Fig. 1: Thomas Niemann

There is another file that is created — y.tab.h which we haven’t talked about yet. This is a file created when we compile the Yacc file. It tells our Lex file about all the valid token declarations that are defined in our Yacc program.

Now that we know how Lex and Yacc files look like, we can dive deeper and begin constructing our very own C compiler.

What are the capabilities of our compiler?

Before we start coding, our compiler will accept:

  1. valid C statement such as declarations, initializations etc.
  2. if-else statements
  3. for loops
  4. nested for and if-else statements

We will be implementing the front-end phase of the compiler, that is:

  1. generating the symbol table
  2. creating the parse tree
  3. performing semantic analysis
  4. generating the intermediate code

With our goals set, let’s begin coding!

Part 1: Creating the Lexical Analyzer

The Lex file, as we know by now has 3 parts. We will begin with our declarations, then move on to the rules and finally add all the functions necessary.

1. Declarations

Let us first declare all the imports and global variables necessary for our compiler.

%{    
#include "y.tab.h"
int countn=0; /* for keeping track of the line number */
%}

We include y.tab.h and a counter to keep track of the line number we are on. This will be used later on in the symbol table as well as helping us debug.

We next have our regular definitions.

%option yylinenoalpha          [a-zA-Z]
digit [0-9]
unary "++"|"--"

%option yylineno creates a scanner that stores the line number.

2. Rules

This is one of the most important parts of our Lex file. We define all the rules necessary to tokenize the input stream we get from the C program. These tokens will then be used by our Yacc file.

First, let us define rules for our keywords. Here, if we come across printf or scanf, our lexer will identify it and return the token PRINTFF and SCANFF respectively.

"printf"    { strcpy(yylval.nd_obj.name,(yytext)); return PRINTFF; }
"scanf" { strcpy(yylval.nd_obj.name,(yytext)); return SCANFF; }

We similarly describe rules for other keywords such as int, float, for, if, else etc. In order to understand the other rules, being familiar with regex syntax is essential.

The above code is our final Lex program. The subroutines section will be explained below.

3. Subroutines

Our subroutine is very simple, has only one function called yywrap().

int yywrap() {
return 1;
}

At this point, there may be some confusion, what are all these yy functions — yywrap, yylval, yytext etc.?

Fig. 2: Thomas Niemann

With that done, our Lex file is complete!

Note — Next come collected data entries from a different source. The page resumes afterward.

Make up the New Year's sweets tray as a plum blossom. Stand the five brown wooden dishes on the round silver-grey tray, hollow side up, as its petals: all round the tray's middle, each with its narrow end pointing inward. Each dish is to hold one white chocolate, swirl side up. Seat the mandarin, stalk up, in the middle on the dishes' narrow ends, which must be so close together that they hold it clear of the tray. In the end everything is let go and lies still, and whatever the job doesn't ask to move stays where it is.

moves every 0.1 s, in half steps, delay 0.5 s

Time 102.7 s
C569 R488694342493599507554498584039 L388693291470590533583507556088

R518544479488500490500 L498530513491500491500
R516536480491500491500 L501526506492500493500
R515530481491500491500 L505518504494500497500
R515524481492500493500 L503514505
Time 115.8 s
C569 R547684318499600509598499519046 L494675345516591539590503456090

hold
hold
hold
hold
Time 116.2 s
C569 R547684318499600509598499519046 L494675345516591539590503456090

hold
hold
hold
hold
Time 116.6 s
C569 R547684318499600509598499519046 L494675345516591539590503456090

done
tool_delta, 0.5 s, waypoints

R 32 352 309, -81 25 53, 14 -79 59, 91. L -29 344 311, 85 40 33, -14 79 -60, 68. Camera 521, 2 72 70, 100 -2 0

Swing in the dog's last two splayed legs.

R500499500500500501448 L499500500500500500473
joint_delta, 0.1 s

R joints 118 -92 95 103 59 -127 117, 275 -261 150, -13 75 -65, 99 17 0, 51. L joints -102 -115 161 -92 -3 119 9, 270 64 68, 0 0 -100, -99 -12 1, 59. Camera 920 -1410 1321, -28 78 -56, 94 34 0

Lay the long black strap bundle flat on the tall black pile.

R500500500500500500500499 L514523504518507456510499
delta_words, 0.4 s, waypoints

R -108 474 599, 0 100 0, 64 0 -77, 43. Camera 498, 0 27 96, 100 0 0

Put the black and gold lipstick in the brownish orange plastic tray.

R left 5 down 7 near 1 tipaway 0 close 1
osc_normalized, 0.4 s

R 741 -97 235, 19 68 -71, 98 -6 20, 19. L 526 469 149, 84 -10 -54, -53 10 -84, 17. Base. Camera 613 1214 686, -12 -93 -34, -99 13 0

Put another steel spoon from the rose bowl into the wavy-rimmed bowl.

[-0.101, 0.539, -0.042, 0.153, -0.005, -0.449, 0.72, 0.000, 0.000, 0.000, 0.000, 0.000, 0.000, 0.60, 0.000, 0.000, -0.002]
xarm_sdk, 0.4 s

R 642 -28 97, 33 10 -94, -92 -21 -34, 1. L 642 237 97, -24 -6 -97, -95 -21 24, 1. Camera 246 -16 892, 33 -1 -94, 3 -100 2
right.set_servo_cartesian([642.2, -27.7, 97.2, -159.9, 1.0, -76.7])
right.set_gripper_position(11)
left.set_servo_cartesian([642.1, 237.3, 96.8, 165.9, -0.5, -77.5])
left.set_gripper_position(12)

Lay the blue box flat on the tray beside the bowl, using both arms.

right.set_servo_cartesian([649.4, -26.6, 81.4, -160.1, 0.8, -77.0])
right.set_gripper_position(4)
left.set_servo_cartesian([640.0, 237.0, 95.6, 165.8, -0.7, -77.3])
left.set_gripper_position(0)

We can now compile our Lex file by using the following command

lex lexer.l

So far, we have covered what is a compiler is, what Lex and Yacc are and how they can help us make our own compiler. Finally, we coded our own Lex program to generate tokens for any input C program.

In the subsequent sections, we will work on creating our Yacc program and ultimately our very own C compiler.

Part 2: Adding the Grammar Rules

In this section, our objective is to create our Yacc file with all the grammar rules essential for parsing the input C program. Future articles will talk about creating the symbol table, parse tree, semantic analysis and intermediate code generation.

Coding our YACC Program

As discussed earlier, the Yacc program consists of three sections. We will go through each part sequentially.

1. Declarations

In our declaration, we import the necessary header files and function declarations that will be used in the Yacc program.

%{
#include<stdio.h>
#include<string.h>
#include<stdlib.h>
#include<ctype.h>
#include"lex.yy.c"

void yyerror(const char *s);
int yylex();
int yywrap();
%}
%token VOID CHARACTER PRINTFF SCANFF INT FLOAT CHAR FOR IF ELSE TRUE FALSE NUMBER FLOAT_NUM ID LE GE EQ NE GT LT AND OR STR ADD MULTIPLY DIVIDE SUBTRACT UNARY INCLUDE RETURN

The header files are straight from C, so we will skip over them. We have 3 functions that are defined — yyerror(const char *s), yylex() and yywrap(). The latter 2 have been discussed in Part 1, coming to yyerror(), it is a library function that displays an error message.

Moving on, we see %token followed by a bunch of words. These words are actually tokens that the YACC file can accept. This is stored in y.tab.h which is used by the Lex program.

2. Rules

With our definitions done, it is time to get started with the rules of our parser. Before we begin, let us understand how rules are defined and there basic structure.

production-name: definition 1    { action }
| definition 2 { more action }
| { some more action }
;

After definition 2, the next production we see is a null production. The actions corresponding to each definition are optional. They are executed on the basis of the definition which is satisfied for each production.

Let us take a simple declaration statement in C.

int x = 35;orfloat x;

We now define how the grammar will look above such declarative statements.

declaration: datatype ID '=' value
| datatype ID
;
datatype: INT
| FLOAT
| CHAR
;
value: NUMBER
| FLOAT_NUM
| CHARACTER
;

We will now systematically write all the grammar definitions that will be used to create our parser.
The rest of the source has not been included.